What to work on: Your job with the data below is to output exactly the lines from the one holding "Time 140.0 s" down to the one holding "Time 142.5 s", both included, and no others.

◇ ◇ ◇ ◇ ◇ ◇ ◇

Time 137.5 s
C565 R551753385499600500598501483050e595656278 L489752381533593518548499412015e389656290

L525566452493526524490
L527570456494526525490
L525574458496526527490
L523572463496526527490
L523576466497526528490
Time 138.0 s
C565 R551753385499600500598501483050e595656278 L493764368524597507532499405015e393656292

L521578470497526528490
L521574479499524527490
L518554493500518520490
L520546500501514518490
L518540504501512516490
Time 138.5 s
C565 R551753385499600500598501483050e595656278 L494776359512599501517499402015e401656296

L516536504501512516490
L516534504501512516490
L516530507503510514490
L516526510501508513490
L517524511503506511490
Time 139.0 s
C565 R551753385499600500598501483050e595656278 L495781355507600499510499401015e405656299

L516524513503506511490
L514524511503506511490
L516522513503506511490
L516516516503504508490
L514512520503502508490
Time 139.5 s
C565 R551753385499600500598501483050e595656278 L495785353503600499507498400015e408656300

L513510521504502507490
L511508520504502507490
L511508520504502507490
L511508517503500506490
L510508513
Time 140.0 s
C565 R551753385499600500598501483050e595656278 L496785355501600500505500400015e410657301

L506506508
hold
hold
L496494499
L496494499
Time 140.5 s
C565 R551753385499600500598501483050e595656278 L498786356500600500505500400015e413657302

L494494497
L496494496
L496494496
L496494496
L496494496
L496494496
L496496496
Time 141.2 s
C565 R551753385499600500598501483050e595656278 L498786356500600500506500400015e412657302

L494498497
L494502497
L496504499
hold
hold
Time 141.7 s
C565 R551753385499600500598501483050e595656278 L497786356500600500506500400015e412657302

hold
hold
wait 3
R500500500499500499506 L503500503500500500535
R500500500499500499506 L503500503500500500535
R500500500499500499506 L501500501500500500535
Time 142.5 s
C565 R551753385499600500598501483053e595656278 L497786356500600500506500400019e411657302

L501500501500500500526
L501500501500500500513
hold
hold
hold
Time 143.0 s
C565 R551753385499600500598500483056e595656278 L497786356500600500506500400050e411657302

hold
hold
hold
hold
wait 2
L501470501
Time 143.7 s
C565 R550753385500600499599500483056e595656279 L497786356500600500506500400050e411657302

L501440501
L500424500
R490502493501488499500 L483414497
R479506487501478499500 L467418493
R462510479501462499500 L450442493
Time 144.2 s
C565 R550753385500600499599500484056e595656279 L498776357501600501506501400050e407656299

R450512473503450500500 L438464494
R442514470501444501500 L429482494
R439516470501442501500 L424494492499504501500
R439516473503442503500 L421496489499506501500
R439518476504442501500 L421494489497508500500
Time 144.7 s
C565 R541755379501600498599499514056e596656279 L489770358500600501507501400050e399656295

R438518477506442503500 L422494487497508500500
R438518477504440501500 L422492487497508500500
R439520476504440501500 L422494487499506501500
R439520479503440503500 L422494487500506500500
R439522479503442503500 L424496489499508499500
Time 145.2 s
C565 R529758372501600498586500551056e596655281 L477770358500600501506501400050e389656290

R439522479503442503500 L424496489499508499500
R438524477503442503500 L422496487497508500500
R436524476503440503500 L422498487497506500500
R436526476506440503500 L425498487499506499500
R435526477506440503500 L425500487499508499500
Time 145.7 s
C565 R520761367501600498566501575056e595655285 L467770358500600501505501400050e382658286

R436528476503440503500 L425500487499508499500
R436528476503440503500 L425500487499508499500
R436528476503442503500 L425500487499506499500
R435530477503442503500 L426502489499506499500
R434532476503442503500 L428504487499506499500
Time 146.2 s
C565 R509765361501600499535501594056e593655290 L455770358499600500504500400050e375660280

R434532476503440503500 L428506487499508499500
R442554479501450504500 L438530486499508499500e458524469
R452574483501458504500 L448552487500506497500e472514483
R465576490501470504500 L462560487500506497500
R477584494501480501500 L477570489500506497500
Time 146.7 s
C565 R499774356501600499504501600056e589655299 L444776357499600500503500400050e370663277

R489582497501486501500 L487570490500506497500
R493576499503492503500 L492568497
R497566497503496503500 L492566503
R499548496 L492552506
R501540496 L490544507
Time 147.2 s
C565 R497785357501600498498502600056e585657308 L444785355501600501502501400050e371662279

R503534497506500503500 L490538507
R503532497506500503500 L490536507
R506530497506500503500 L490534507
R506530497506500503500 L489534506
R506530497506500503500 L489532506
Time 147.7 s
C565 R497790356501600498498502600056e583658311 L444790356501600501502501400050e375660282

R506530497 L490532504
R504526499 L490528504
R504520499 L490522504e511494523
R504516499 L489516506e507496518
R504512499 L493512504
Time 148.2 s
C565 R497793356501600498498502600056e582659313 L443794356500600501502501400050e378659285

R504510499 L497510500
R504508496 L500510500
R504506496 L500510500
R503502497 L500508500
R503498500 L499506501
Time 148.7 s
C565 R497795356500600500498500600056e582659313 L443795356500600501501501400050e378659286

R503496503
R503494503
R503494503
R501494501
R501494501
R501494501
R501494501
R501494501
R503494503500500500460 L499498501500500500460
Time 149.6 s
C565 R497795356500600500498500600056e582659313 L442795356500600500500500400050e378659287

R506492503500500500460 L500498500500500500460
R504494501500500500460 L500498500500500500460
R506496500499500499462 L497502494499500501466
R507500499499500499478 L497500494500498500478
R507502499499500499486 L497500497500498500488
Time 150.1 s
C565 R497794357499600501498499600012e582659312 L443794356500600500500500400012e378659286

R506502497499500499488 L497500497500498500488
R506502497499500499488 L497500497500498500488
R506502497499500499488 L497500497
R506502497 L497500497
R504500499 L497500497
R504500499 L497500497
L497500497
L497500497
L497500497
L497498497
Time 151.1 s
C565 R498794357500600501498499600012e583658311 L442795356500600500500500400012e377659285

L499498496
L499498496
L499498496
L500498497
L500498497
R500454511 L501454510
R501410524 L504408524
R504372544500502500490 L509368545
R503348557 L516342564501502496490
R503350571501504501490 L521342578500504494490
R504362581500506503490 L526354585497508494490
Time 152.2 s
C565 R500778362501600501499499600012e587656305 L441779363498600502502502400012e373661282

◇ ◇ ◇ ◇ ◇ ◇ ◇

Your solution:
Time 140.0 s
C565 R551753385499600500598501483050e595656278 L496785355501600500505500400015e410657301

L506506508
hold
hold
L496494499
L496494499
Time 140.5 s
C565 R551753385499600500598501483050e595656278 L498786356500600500505500400015e413657302

L494494497
L496494496
L496494496
L496494496
L496494496
L496494496
L496496496
Time 141.2 s
C565 R551753385499600500598501483050e595656278 L498786356500600500506500400015e412657302

L494498497
L494502497
L496504499
hold
hold
Time 141.7 s
C565 R551753385499600500598501483050e595656278 L497786356500600500506500400015e412657302

hold
hold
wait 3
R500500500499500499506 L503500503500500500535
R500500500499500499506 L503500503500500500535
R500500500499500499506 L501500501500500500535
Time 142.5 s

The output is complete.